I have been trying to create an image registration script to align measurement tools (phantoms) seen in x-ray images across different x-ray detectors. The fixed image will always be larger, and the moving image to be registered is a known, constant template. The goal of registration is to use the transform of the registered template to precisely know the location of measurable points of the phantom on the larger moving image.
The image pair will have varying levels of significant noise (Gaussian and Poisson Noise), and the phantom may be of a different size (due to different xray detector resolutions), position, and rotation. As such I am looking to align with a similarity transform (rotation, scale, translation).
Current Solution
There are several phantoms I am imaging, and I have provided examples of two: one for contrast-noise measurements and another for MTF.
This is an example of the registration for the contrast phantom (pure acrylic block):
Phantom 1 (Fixed), Phantom 1 (Moving), Phantom 1 Aligned (magenta on green view)
And this is for the MTF phantom (acrylic block embedded with highly radiopaque lead):
Phantom 2 (Fixed), Phantom 2 (Moving), Phantom 2 Aligned (magenta on green view)
The registration for images of the MTF phantom, with visibly high-contrast edges and high-contrast numbers is trivial with feature-based registration. In MATLAB's Registration Estimator (Image Processing & Computer Vision toolbox), a number of feature-based techniques (MSER, SURF, ORB, and KAZE) perform well in <0.3s: MTF Registration example
For the contrast phantom, feature-based registration does not reliably detect features and when it does, it returns very poor results: SURF Registration
To register the contrast phantom, I am current using a more costly solution (~10s) that looks something like this:
- Normalize the intensity and smooth both images with a bilateral filter (intensity correction is tricky due to differing attenuation characteristics of the phantoms at different photon energies)
- Binarize with Otsu's Threshold (eliminating any connected components aside the largest)

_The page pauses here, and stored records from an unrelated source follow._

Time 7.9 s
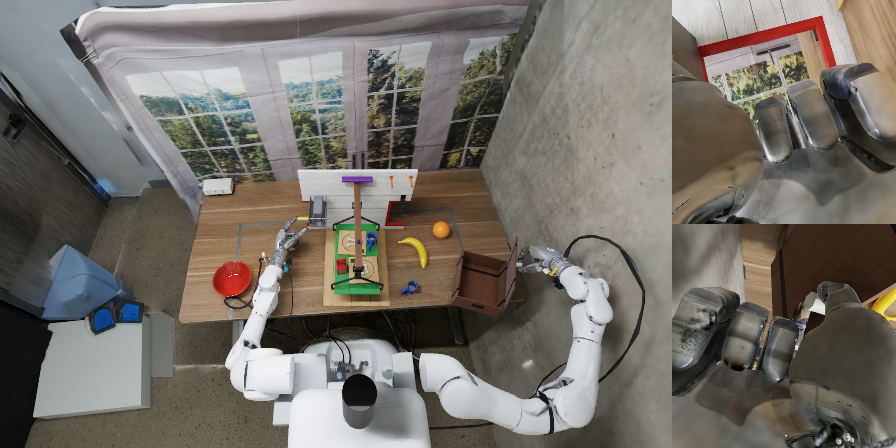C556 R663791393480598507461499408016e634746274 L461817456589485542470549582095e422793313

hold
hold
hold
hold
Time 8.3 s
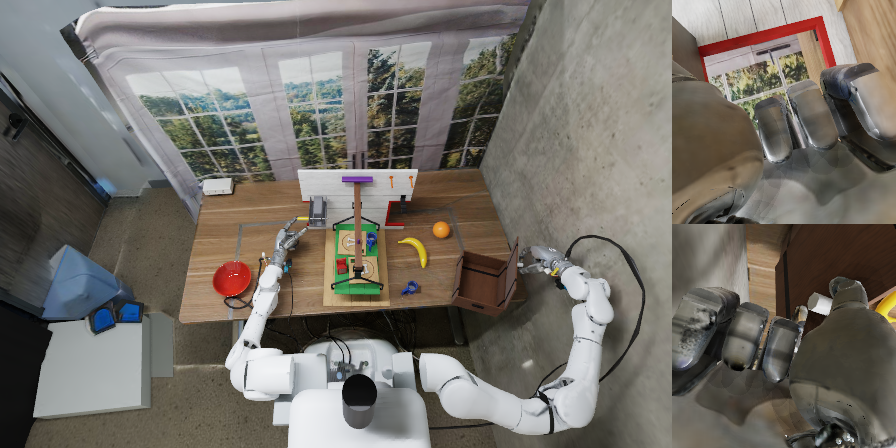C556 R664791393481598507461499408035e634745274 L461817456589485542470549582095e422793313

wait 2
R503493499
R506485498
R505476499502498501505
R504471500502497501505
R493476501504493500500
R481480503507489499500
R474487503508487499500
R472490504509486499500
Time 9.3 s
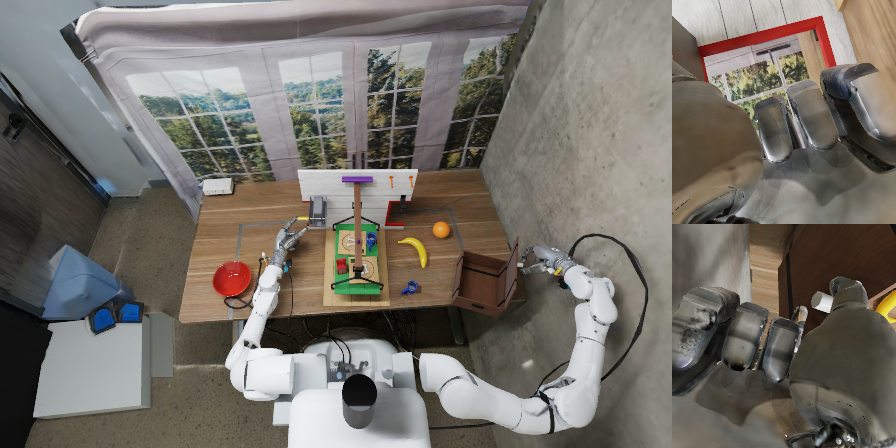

- Find the rotation of the fixed image (find the minimum area bounding box of iterative rotations, with correction to orient the top side)

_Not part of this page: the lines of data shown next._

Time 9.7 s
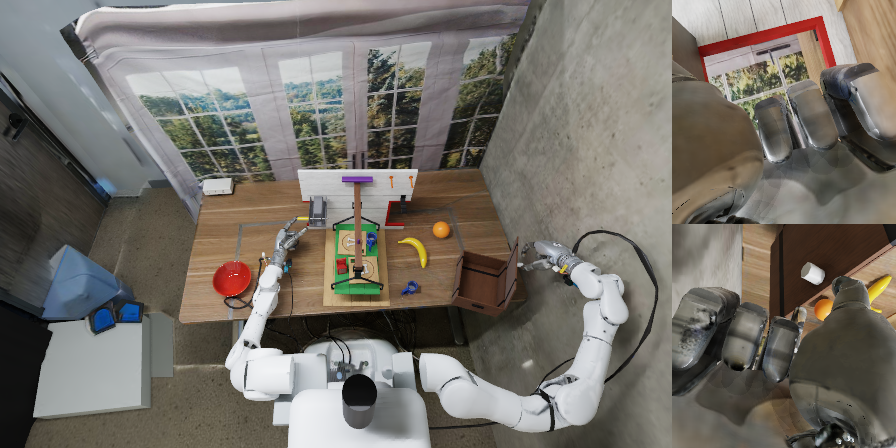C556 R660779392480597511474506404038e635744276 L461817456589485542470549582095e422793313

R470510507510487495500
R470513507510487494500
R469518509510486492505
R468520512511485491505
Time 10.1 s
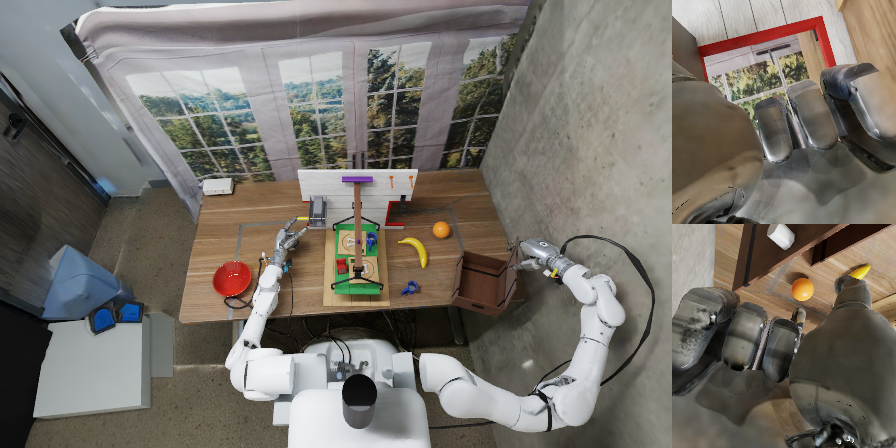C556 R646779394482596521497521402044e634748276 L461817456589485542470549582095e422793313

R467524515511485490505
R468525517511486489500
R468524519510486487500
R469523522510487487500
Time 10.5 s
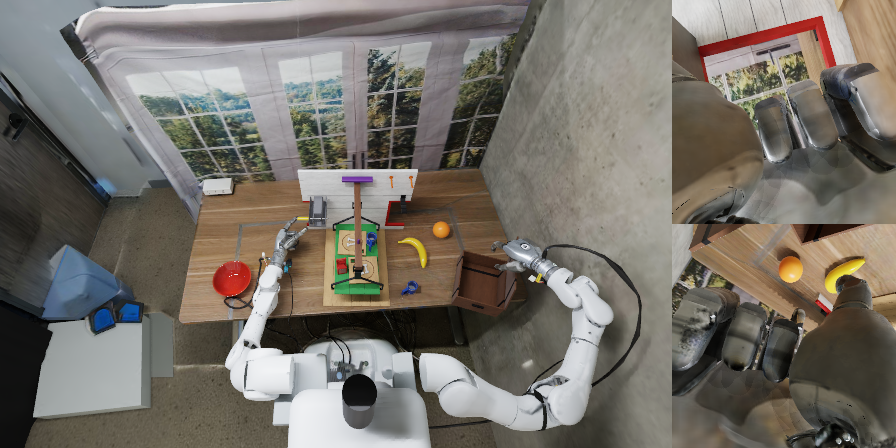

- An affine matrix (without shear) is created based on the rotation of the fixed image, size of the fixed bounding box compared to that of the moving, and the location of the top left corner of the fixed bounding box
- This affine matrix is used to create a rough alignment of the two images
- MATLAB's imregister function (OnePlusOneEvolutionary optimizer) is used to refine the transformation with the rough alignment as the initial solution. This creates the final registration
Question
How else could I approach registering the contrast phantom images to improve time performance and accuracy. I am especially interested how to improve feature-based registration on these images. If I embed lead markers within the contrast phantom, feature-based registration should improve greatly, however I am curious from a purely academic standpoint if it is possible without any modifications to the phantom.
More abstractly, I want to learn more about why feature-based detection fails at aligning the contrast phantom images, while excelling on the MTF phantom images. Are there certain feature geometries that feature extraction excels at? Or is the difference in performance between the contrast alignment and MTF alignment less about the geometry, but rather the much greater SNR in the MTF images?